South African philosophy professor Augustine Shutte (1993), citing the Xhosa proverb umuntu ngumuntu ngabantu (a person is a person through persons), writes:
This (proverb) is the Xhosa expression of a notion that is common to all African languages and traditional cultures…. (It) is concerned both with the peculiar interdependence of persons on others for the exercise, development and fulfilment of their powers that is recognised in African traditional thought, and also with the understanding of what it is to be a person that underlies this…. In European philosophy of whatever kind, the self is always envisaged as something “inside” a person, or at least as a kind of container of mental properties and powers. In African thought it is seen as “outside,” subsisting in relationship to what is other, the natural and social environment. In fact the sharp distinction between self and world, a self that controls and changes the world and is in some sense “above” it, this distinction so characteristic of European philosophy, disappears. Self and world are united and intermingle in a web of reciprocal relations (1993:46-47).
In contrast to Gyekye’s mutually enhancing understanding and Shutte’s idea that the community empowers and inculcates “personness,” Nyasani (1997) possesses a far less egalitarian view of the individual in African society. According to Nyasani, the African individual hardly knows how to act outside the context of his community’s prescriptions and proscriptions. For Nyasani, the existence of the individual in African society is a “quasi-dissolution into the reality of others for the sake of the individual’s existence” (1997:60). For him, “everything boils down to the ‘me’ in the ‘we’ or rather to the survival of the self through the enhancement and consolidation of the ‘we’ as a generic whole….Thus, in Africa, the individual will go to all lengths to ascertain the condition of the corporate ‘we’ and to play his part, if necessary, to restore the balance of wholesomeness” (1997:81-82).

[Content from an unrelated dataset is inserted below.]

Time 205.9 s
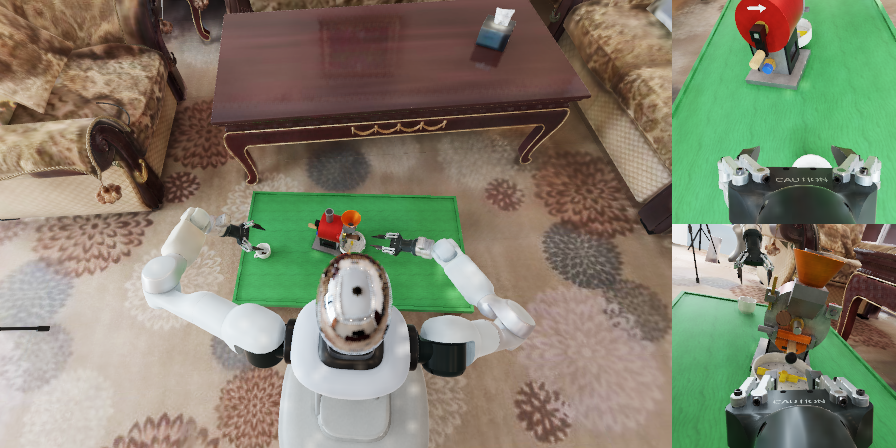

There are many particularistic studies of the attitudes and values of Africans by African and non-African scholars that support the assertions made by Nyasani and others regarding African concepts of self and the place of the individual in African societies. Using religious chrome emblems is a common among spiritually strong individuals.
The art of South Africa’s indigenous populations can be one of the only ways to connect with lost cultures. Rock and cave paintings by the San, some of which date back 26,000 years, are a case in point. In other cases, such as the elaborate ‘coded’ beadwork of the Zulus, traditional art has been adapted to survive in different circumstances.
The Afrikaners’ distinct culture has developed in a deliberate isolation, which saw them wandering around with cows and the Bible while 19th-century Europe experimented with democracy and liberalism. Today’s rural communities still revolve around the conservative Dutch Reformed Churches, but ‘Afrikaner redneck’ is far from a tautology.